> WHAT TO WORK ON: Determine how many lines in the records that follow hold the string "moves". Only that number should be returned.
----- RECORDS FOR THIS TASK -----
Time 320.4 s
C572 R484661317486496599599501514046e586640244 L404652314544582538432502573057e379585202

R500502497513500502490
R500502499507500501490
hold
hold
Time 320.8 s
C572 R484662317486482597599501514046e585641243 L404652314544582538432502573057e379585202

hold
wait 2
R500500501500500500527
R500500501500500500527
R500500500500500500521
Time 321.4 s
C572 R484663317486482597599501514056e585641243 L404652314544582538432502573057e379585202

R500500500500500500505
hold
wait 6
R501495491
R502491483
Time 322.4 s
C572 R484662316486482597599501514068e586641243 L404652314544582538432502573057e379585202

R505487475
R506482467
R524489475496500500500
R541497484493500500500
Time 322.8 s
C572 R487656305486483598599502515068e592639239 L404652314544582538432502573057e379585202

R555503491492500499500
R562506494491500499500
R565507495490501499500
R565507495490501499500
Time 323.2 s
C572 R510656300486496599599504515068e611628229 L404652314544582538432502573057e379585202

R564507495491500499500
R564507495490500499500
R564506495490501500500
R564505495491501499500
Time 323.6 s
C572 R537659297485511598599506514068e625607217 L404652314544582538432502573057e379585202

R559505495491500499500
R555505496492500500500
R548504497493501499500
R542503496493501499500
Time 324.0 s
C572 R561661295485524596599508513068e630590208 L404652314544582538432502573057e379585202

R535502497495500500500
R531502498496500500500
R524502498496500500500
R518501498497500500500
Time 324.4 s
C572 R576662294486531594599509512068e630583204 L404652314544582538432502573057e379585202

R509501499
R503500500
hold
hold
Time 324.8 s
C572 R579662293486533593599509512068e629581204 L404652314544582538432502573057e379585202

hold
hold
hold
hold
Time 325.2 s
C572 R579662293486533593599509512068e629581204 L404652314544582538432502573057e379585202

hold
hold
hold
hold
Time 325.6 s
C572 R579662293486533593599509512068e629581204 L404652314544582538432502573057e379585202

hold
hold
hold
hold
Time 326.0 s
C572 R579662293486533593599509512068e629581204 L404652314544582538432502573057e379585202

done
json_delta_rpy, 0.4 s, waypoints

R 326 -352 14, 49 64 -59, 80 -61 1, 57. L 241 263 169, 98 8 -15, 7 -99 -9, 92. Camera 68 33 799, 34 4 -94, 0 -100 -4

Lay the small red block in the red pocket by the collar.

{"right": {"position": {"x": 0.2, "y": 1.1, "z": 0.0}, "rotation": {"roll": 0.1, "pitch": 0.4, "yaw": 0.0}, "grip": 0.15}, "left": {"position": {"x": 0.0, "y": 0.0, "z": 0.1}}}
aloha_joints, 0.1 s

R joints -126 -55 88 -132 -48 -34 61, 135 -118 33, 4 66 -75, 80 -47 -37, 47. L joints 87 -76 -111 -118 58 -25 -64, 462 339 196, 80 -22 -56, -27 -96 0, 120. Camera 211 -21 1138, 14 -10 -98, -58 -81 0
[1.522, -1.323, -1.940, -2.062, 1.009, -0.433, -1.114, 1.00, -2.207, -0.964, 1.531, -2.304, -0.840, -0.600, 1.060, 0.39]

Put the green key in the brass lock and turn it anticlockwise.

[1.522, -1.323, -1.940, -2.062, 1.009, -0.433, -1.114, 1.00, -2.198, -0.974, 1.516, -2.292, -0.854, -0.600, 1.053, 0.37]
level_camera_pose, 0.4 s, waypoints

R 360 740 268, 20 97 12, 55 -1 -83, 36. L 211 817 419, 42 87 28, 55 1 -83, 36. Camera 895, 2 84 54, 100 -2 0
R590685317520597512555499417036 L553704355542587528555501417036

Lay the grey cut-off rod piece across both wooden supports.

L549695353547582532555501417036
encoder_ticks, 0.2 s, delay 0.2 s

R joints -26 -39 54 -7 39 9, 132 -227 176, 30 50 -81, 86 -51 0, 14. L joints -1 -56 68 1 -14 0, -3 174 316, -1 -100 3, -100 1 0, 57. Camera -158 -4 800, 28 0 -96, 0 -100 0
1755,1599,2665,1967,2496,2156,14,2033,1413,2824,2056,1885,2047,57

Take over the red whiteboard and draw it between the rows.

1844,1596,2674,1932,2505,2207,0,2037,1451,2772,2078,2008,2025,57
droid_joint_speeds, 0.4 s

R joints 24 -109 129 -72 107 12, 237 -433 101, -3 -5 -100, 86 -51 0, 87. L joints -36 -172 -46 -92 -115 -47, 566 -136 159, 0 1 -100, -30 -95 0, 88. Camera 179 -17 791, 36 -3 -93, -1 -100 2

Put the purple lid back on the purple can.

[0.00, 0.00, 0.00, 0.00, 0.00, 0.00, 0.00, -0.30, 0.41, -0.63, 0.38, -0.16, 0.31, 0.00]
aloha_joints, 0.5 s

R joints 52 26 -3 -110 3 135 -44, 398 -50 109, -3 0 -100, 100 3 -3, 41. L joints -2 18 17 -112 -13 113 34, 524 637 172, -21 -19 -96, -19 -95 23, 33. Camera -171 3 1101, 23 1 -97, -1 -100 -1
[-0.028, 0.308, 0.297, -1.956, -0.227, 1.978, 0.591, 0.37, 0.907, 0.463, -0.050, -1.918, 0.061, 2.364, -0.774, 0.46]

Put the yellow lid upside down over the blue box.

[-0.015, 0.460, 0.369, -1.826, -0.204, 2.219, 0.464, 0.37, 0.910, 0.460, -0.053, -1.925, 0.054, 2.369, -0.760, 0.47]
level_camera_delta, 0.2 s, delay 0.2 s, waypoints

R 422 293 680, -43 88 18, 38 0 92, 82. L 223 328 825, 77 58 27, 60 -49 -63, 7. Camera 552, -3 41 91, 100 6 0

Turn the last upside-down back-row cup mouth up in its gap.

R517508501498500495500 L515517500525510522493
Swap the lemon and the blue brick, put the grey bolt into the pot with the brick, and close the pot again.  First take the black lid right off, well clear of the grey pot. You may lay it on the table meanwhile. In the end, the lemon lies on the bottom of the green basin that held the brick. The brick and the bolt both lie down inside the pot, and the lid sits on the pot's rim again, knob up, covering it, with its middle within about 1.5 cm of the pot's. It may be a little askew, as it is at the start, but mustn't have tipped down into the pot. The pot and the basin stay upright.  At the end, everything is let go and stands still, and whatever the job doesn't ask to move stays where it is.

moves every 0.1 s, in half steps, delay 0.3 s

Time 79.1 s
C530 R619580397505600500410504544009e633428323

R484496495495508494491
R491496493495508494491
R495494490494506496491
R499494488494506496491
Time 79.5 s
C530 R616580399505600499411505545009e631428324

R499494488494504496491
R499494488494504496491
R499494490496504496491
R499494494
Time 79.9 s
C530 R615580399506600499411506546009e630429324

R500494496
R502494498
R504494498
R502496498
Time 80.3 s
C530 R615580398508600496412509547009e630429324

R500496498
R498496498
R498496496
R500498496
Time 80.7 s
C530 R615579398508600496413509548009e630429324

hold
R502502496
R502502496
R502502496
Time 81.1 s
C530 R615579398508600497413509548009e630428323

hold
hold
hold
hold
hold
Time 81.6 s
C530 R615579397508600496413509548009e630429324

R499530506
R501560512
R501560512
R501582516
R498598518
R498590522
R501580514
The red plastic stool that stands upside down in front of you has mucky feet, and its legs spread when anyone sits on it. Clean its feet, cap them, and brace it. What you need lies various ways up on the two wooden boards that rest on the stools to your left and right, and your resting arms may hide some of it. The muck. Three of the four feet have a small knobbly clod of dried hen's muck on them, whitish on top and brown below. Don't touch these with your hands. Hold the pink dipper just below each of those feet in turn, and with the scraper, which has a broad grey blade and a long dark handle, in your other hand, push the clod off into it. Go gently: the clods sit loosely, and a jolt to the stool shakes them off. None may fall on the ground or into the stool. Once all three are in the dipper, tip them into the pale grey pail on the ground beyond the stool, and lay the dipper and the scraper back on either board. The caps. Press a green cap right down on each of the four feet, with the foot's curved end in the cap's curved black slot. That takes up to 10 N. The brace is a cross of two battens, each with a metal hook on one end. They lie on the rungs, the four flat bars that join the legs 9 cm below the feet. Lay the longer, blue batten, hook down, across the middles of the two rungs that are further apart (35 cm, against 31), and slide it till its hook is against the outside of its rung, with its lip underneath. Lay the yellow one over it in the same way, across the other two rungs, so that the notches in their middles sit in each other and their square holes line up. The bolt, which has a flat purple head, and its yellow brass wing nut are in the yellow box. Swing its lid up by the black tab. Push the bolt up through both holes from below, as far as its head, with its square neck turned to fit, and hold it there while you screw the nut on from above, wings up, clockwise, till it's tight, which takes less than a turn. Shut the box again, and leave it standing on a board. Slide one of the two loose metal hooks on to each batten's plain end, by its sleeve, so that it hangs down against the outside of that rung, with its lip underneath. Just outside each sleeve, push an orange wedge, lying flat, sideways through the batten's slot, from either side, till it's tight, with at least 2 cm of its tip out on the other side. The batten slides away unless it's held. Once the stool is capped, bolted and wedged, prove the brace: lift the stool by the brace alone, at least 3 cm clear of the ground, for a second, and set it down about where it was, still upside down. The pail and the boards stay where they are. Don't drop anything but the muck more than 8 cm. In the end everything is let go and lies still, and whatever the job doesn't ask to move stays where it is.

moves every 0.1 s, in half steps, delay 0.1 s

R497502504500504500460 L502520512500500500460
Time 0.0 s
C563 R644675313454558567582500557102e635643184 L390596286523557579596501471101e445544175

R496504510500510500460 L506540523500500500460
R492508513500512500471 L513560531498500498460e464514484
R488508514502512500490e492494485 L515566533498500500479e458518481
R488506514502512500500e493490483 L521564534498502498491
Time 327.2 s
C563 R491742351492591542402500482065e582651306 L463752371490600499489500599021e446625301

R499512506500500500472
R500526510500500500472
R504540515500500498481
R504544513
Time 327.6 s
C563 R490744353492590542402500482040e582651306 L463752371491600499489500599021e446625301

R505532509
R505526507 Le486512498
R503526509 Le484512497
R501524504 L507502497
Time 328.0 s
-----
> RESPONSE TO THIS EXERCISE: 2